IV OLIMPÍADA BRASILEIRA DE NEUROCIÊNCIAS: DIVULGAÇÃO E POPULARIZAÇÃO DAS NEUROCIÊNCIAS ENTRE ESTUDANTES DO ENSINO MÉDIO

Ingrid Moura de Oliveira¹, Alfred Sholl-Franco² ³ e Glaucio Aranha²

1- Graduanda  do Curso de Medicina da UFRJ, Rio de Janeiro, RJ; 2 – Pesquisador/Professor da Organização Ciências e Cognição, Rio de Janeiro, RJ; 3- Pesquisador/Professor do Instituto de Biofísica Carlos Chagas Filho – UFRJ, Rio de Janeiro, RJ

  • Introdução: As olimpíadas de neurociências são competições de neurociências para estudantes do ensino médio com idade entre 14 e 19 anos incompletos, que ocorrem internacionalmente desde 1998 e no Brasil desde a fundação do Comitê Brasileiro em 2013.
  • Objetivo: Nosso objetivo é apresentar os resultados da IV Olimpíada Brasileira de Neurociências (OBN; cienciasecognicao.org/brazilianbrainbee) e estimular a formação de novos Comitês Locais (CL) responsáveis pela realização de competições em todo o Brasil.
  • Métodos: O comitê nacional, coordenado pelo Prof.

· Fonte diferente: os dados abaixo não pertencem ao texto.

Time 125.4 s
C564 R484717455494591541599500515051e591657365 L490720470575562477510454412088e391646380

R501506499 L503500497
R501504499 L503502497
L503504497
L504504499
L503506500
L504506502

Alfred Sholl-Franco e pela Acadêmica de Medicina da UFRJ Ingrid Moura de Oliveira, é membro do comitê internacional (http://www.internationalbrainbee.com/) e conta com a participação de uma comissão científica composta por Professores e Pesquisadores em neurociências. Na IV OBN tivemos a participação de dois novos Comitês Locais (São Fidelis/RJ e Brasiliense/DF) e a reativação de outro Comitê Local (Ribeirão Preto/SP), elevando o número de competidores para 13. A competição nacional foi realizada no dia 14/05/2016, na cidade de São Paulo, das 12:00 às 18:00 h, no Centro de Educação em Saúde Abram Szajman (CESAS), localizado na unidade Francisco Morato do Hospital Albert Einstein. Os três primeiros colocados de cada Comitê Local foram classificados para a competição nacional: Lorrayne Isidoro Gonçalves, Danilo Maciel de Deus e Melo e Gabriela Marques Mendonça Lira pelo Comitê do Rio de Janeiro e Grande Rio/RJ; Thiago Garcia Varga, Laura Valqueíria Ramos Maita e Caroline Magalhães de Toledo pelo Comitê de São Paulo/SP; Breno Masi De Basi, Débora Souza Queiroz e Talles Gabriel Castellar Barroso pelo Comitê de Ribeirão Preto/SP; Caio Silva de Paula Cabral pelo Comitê São Fidélis/RJ; Fabrício Andrade Rodrigues, Kaleb Damarcena de Oliveira e Karen Kathleen Amorim Oliveira pelo Comitê Brasiliense/DF. Os exames aplicados durante a OBN foram compostos por questões teóricas e práticas (objetivas e discursivas), divididas em 5 categorias (neuroanatomia, neurohistologia, neurofisiologia, neurociências básicas e neurociências clínicas).
  • Resultados: A representante do Comitê do Rio de Janeiro Lorrayne Isidoro Gonçalves, estudante do 3º ano do Colégio Pedro II Engenho Novo, supervisionada pela Profa. Camila Marra, venceu a IV OBN e participou da Olimpíada Internacional de Neurociências (International Brain Bee – IBB; www.thebrainbee.org), realizada entre 30/06 e 04/07,  em Copenhagen (Dinamarca), durante o Fórum da Federação das Sociedades Européias de Neurociências (FENS, http://www.fens.org/). A IBB contou com a participação de 25 países e a representante brasileira obteve a 18ª colocação geral, ficando em segundo lugar no exame de diagnóstico clínico e em sexto lugar no exame de neuroanatomia.
  • Conclusões: A realização das olimpíadas de neurociências (locais e nacional) mostra que este tipo de atividade é muito importante para a divulgação das neurociências para alunos do ensino médio, motivando os jovens ao aprendizado das ciências e despertando vocações nas áreas humanas, tecnológicas e/ou biológicas que estudam ou interagem com as neurociências, tanto no nível básico como clínico.  
  • Apoio Financeiro: Organização Ciências e Cognição; IBCCF/UFRJ; PR-5/UFRJ, PROEXT-MEC/SESU, CNPq, CENSUPEG, ALBERT EINSTEIN – Sociedade Beneficente Israelita Brasileira.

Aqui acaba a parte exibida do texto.